Matt Fowler of IGN gave the episode an "amazing" 9.4 out of 10 and wrote in his verdict, "'Guest' was another fantastic character study. Both mysterious and cathartic, it focused almost entirely on Nora, much like Matt's episode centered on him. But 'Guest' didn't repeat the beats from 'Two Boats and a Helicopter'. It was its own beautiful mess with a surprisingly uplifting outcome. It also gave us a peak at the larger, damaged world outside of Nora's hometown - along with another indication that the larger think tank community still has no idea what the Departure was. They're actively trying to sort it out, but I think watching academics and bureaucrats debate the topic (along with conspiracy theorists) is another signal that we're not supposed to be watching this series for the 'answer'."

Sonia Saraiya of The A.V. Club gave the episode an "A" grade and wrote, "'Guest' is simply stunning. Carrie Coon's Nora Durst has long been one of the most interesting characters in The Leftovers — occupying a larger role in the season's previous highlight, 'Two Boats and a Helicopter', but otherwise existing largely on the fringes as a kind of cautionary tale. The Leftovers is demonstrably stronger when it plunges into someone's personal life and just follows them around for a few days in this post-apocalyptic landscape of loss and survival — those scenes of immersion are powerful, both recognizable and alien at the same time."

Alan Sepinwall of HitFix wrote, "'Guest' offers us our second single-POV episode of the season, and if it's not as intense or disorienting a ride as the story of Matt's big night at the casino, it's still a valuable and fascinating portrait of what life would be like for someone who lost so much in the Departure." Jeff Labrecque of Entertainment Weekly wrote, "Back home, Nora isn't stalking the mistress at the playground anymore... She saves her brother's voicemail apology. And when the doorbell rings, it's Chief Garvey, who's tracked her down to invite her to dinner. There is hope."

Kelly Braffet of Vulture gave the episode a 4 star rating out of 5 and wrote, "The Leftovers gave us another single-perspective episode, focusing on Nora Durst. This episode was less tense than Matt's - no beating of thieves to a pulp, no race-against-the-clock climax - but I still enjoyed it more than the recent ensemble episodes." Nick Harley of Den of Geek gave the episode a 3.5 star rating out of 5 and wrote, "I like certain elements and believe that it is at least partially well executed, I just don't know if it all adds up to good TV. Ambiguous loss is a terrible thing to experience, so why subject myself to that theme weekly?"

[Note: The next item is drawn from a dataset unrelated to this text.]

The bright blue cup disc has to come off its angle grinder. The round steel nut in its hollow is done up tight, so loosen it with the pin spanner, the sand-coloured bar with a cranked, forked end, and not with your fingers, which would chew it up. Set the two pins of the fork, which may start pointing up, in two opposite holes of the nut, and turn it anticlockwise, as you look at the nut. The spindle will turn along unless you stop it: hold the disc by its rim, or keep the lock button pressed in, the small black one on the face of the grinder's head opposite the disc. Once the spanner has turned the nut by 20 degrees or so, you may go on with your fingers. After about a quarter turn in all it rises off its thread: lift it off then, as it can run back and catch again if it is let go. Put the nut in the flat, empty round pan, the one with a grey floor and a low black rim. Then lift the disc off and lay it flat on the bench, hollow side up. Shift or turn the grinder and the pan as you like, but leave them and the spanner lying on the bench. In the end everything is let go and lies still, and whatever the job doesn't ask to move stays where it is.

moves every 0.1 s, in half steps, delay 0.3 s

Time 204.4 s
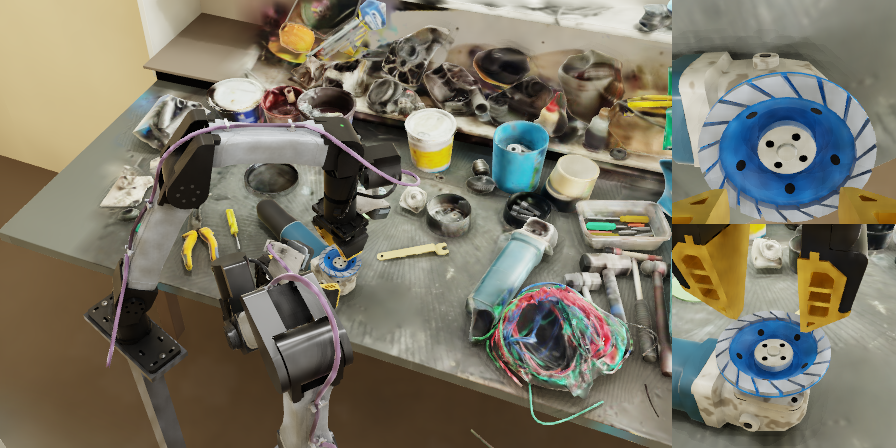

Matt Brennan of Slant Magazine wrote, "Any optimism I have on this count is mostly for Nora's sake and not my own, because both the starkness and the unexpected cheer in 'Guest' reaffirm my assessment of the series thus far: The Leftovers is great television." Michael M. Grynbaum of The New York Times wrote, "'Guest' is a revelation. It is sardonic and playful, bleak but parodic, disturbing and deeply moving. For me, it is the moment when the scattered themes and frustrated possibilities of a muddled series finally snapped into a cathartic, cohesive whole."

===Accolades===
TVLine named Carrie Coon as the "Performer of the Week" for the week of August 9, 2014, for her performance in the episode. The site wrote, "Already, we'd been blown away by the actress' understated, naturalistic work as Nora Durst, an object of fascination and pity around Mapleton since losing her entire family in The Sudden Departure. But in this Nora-centric episode, Coon was able to show us more — lots more — and more was even better."